Eva Green's deeply miserable Eve in White Bird in a Blizzard
Part of the appeal of all of Gregg Araki's movies is his witty, poignant, and pointed use of soundtrack material.  Watching White Bird in a Blizzard, which takes place in 1989-1991 respectively, was like bathing in the luscious sounds of that time (full disclosure, I was a DJ at a "new music" dance club during those years).  This Mortal Coil's "Fond Affections," New Order's "Temptation," The Psychedelic Furs' "Heartbreak Beat," Depeche Mode's "Behind the Wheel," Siouxsie and the Banshees' "Dazzle." This particular film focuses on Katrina (Kat) Connor (Shailene Woodley) in the wake of her strange mother Eve's disappearance.  While I didn't want to like Woodley (based on her stupid anti-feminist public comments), I found that the film's narrative structure, Araki's candid representation of female heterosexual desire, and her incredible supporting cast (including Eva Green, Christopher Meloni, Thomas Jane, Gabourey Sidibe, Angela Bassett) allowed Woodley's Kat to win me over in the end.

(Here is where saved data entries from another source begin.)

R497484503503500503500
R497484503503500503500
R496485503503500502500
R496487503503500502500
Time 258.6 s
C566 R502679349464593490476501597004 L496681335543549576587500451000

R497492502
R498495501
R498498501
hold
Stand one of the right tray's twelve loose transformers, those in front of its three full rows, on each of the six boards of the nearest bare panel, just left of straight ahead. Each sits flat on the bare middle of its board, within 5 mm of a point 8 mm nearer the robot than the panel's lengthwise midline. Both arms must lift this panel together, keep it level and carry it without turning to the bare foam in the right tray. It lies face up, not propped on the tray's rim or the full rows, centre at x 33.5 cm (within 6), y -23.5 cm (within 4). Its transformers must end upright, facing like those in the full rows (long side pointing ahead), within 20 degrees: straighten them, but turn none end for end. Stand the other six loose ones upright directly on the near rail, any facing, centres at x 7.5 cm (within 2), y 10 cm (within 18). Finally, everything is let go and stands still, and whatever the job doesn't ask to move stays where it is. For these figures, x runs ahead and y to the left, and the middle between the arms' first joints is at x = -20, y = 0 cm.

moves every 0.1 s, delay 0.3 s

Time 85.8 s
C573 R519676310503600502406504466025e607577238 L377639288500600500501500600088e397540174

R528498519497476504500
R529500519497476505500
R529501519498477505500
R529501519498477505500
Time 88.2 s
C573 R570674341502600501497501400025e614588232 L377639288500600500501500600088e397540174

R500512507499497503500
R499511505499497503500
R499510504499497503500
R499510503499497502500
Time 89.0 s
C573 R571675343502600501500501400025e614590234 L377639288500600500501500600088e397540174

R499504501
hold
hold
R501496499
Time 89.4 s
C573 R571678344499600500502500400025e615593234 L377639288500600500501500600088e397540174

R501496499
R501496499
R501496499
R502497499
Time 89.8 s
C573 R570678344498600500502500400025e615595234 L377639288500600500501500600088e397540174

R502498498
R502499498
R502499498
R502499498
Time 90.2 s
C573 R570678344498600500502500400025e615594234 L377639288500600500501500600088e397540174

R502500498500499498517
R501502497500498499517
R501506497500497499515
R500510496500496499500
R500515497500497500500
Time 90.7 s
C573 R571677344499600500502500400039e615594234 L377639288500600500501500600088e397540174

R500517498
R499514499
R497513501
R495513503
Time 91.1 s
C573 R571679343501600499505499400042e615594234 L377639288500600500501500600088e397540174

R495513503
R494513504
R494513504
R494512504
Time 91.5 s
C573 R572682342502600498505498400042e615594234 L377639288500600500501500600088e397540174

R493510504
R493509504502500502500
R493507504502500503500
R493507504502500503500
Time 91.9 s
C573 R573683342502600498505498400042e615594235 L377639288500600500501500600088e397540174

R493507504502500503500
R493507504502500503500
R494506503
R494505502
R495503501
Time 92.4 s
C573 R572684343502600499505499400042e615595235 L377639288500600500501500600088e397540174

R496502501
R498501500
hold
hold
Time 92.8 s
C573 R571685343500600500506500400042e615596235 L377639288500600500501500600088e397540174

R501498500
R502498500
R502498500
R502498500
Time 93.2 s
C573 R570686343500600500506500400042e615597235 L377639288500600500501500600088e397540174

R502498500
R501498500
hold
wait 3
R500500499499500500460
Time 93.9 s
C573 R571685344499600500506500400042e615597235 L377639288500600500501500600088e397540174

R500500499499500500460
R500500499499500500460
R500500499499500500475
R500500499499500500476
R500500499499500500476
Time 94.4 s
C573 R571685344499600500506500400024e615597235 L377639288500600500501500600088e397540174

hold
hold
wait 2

Peppered with magical fantasy and fairy-tale moments, often subjectively arising out of Kat's dream life, White Bird in a Blizzard draws us not only into Kat's world, but her feelings about her family as she struggles to understand both her mother's unhappiness and her own sense of loss.  Araki crafts a deeply subjective portrait of Eve, skewed from the perspective of a disaffected teen riddled with burgeoning desire.  Told in the present, and through flashbacks, the film never wavers from Kat's view.  Kat is simultaneously astute and confused by her mother's behavior, yearning for the playful Mom of her past, but only encountering her empty shell as Eve fights her loneliness, aging, and loss of her sexual power just as her daughter's comes into being.  Green brings equal parts elegance, mystery, and despair into Eve, her resentment toward the family that she feels has trapped her boiling over into both passive aggression and vicious snipes.  Yet, both Kat and the audience feel deep sympathy toward her plight--the plight of so many women whose senses of self are buried in loveless marriages.  Kat's world seems rich in possibilities while Eva's seems devoid of them.


Gregg Araki tends to tell boys' stories, and he does so beautifully (Mysterious Skin, Kaboom), but here he explores a young woman's feelings and experiences with such nuance and power, the film  takes your breath away.  His wry take on sexuality is always refreshing as well, and Kat's sexual affair with a local police detective is represented with both thoughtfulness and candor.

In some ways, the mystery of what happened to Eve is both the focus of the story and beside the point, for in its telling, through Kat's distinctive point-of-view, one actually learns how incredibly complicated and confusing hetero-femininity can be.